Beyond Wall Street, entrepreneurs and startup founders frequently cite the adage. They use it when defending unconventional business moves against skeptical critics. It serves as a universal reminder that blind gambling inevitably leads to ruin. Therefore, true security requires intense study, deep research, and clear understanding.

The Author’s Life and Views

Warren Buffett built his entire legendary career on this exact principle of profound understanding. Source He famously refuses to invest in complex technology companies. Furthermore, he avoids trendy sectors that he cannot easily comprehend. Instead, he prefers simple, predictable businesses like insurance, railroads, and consumer goods. “I put a heavy weight on certainty,” Buffett explained during that same 1994 student session. . If an investor achieves absolute certainty, the traditional concept of a risk factor completely dissolves. He consistently avoids debt financing. Indeed, debt introduces uncontrollable external pressures into a business model. Ultimately, his immense wealth serves as the ultimate proof of this knowledge-based approach to safety.

Modern Usage

Today, the quote remains incredibly relevant across diverse financial landscapes. For example, a 2016 Forbes article invoked the adage while discussing complex investment strategies. The author warned that investors must thoroughly understand new financial products before committing capital. Furthermore, the massive rise of cryptocurrency has given the quote renewed urgency. Millions of novice traders recently lost money by blindly following internet trends. They traded without understanding the underlying digital assets. Ironically, the newspaper industry that Buffett once deemed completely safe now represents a highly volatile sector. The internet fundamentally disrupted traditional media. Jeff Bezos eventually purchased the Washington Post in 2013 amidst this industry turmoil. This proves that knowledge must constantly evolve as industries change. In summary, the danger of ignorance remains the only constant in global markets.

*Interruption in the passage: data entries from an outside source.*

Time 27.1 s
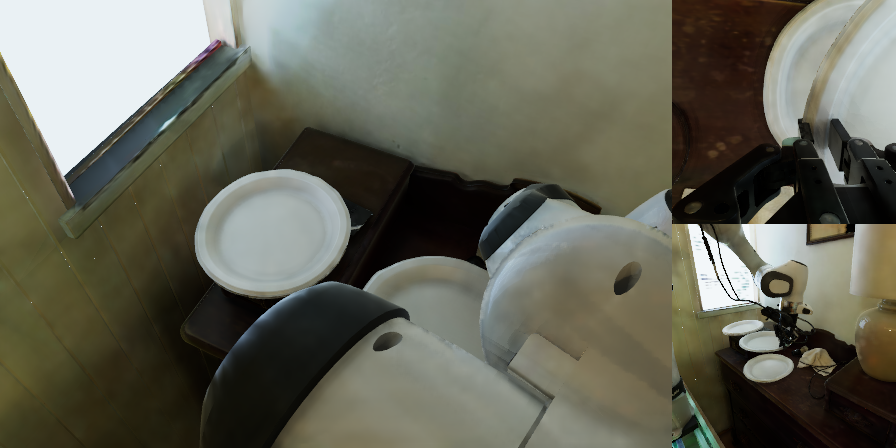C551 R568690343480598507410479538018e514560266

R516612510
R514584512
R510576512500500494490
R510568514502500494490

Psychological Applications

Beyond strict finance, psychologists frequently apply this quote to human behavior. Fear of the unknown paralyzes many individuals when they face major life transitions. However, acquiring specific knowledge dramatically reduces this baseline anxiety. For instance, career coaches use the adage to encourage rigorous interview preparation. When candidates understand a company deeply, their interview nervousness naturally dissipates. Similarly, project managers apply this principle to complex engineering tasks. They break massive projects into smaller, understandable components. Consequently, the team avoids catastrophic failures by mastering each individual step. In essence, Buffett articulated a fundamental truth about human confidence. Ignorance breeds hesitation, while competence generates decisive action. Therefore, education remains the ultimate hedge against failure in any endeavor.

Final Thoughts on Risk

The brilliance of this quote lies in its absolute simplicity. Source It strips away the intimidating mathematics of modern portfolio theory. Instead, it places responsibility squarely on the shoulders of the individual. You cannot control the broader economy. Furthermore, you cannot predict sudden geopolitical crises. However, you can entirely control your own level of preparation. . By refusing to participate in games you do not understand, you protect your resources. Meanwhile, you preserve your capital for opportunities where you hold a distinct knowledge advantage. As markets grow increasingly complex, this 1994 advice becomes more crucial every day. Ultimately, true risk does not live in the stock market. It lives in the mirror.